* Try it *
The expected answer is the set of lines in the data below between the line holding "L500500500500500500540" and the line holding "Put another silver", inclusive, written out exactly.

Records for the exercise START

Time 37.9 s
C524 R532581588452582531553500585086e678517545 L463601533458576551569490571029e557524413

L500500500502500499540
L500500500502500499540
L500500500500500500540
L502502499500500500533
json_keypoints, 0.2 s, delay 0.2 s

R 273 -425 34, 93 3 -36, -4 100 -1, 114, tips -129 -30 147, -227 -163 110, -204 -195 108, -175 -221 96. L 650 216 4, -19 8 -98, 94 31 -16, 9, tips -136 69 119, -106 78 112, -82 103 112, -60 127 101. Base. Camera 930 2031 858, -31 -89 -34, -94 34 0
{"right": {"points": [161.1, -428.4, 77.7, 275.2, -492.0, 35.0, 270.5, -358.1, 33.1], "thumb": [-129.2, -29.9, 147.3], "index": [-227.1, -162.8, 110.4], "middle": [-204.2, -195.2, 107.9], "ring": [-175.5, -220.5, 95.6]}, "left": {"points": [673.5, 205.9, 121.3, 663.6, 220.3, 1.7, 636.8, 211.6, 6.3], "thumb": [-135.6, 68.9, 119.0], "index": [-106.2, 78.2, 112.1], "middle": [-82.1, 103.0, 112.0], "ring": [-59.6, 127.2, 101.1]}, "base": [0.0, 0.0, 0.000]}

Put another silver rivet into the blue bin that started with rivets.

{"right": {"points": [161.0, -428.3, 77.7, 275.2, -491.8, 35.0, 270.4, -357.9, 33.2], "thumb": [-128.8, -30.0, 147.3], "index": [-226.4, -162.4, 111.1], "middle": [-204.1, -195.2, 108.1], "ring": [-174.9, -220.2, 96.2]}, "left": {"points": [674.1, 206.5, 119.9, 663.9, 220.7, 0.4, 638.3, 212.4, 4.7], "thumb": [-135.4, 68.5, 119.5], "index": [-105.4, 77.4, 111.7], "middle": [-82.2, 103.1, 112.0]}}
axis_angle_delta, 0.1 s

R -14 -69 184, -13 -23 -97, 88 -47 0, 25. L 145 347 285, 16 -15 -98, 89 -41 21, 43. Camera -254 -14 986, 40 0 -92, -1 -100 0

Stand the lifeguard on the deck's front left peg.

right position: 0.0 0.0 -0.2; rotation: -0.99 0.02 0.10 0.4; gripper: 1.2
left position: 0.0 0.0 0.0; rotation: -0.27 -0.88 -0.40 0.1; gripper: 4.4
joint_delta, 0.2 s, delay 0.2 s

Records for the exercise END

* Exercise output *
L500500500500500500540
L502502499500500500533
json_keypoints, 0.2 s, delay 0.2 s

R 273 -425 34, 93 3 -36, -4 100 -1, 114, tips -129 -30 147, -227 -163 110, -204 -195 108, -175 -221 96. L 650 216 4, -19 8 -98, 94 31 -16, 9, tips -136 69 119, -106 78 112, -82 103 112, -60 127 101. Base. Camera 930 2031 858, -31 -89 -34, -94 34 0
{"right": {"points": [161.1, -428.4, 77.7, 275.2, -492.0, 35.0, 270.5, -358.1, 33.1], "thumb": [-129.2, -29.9, 147.3], "index": [-227.1, -162.8, 110.4], "middle": [-204.2, -195.2, 107.9], "ring": [-175.5, -220.5, 95.6]}, "left": {"points": [673.5, 205.9, 121.3, 663.6, 220.3, 1.7, 636.8, 211.6, 6.3], "thumb": [-135.6, 68.9, 119.0], "index": [-106.2, 78.2, 112.1], "middle": [-82.1, 103.0, 112.0], "ring": [-59.6, 127.2, 101.1]}, "base": [0.0, 0.0, 0.000]}

Put another silver rivet into the blue bin that started with rivets.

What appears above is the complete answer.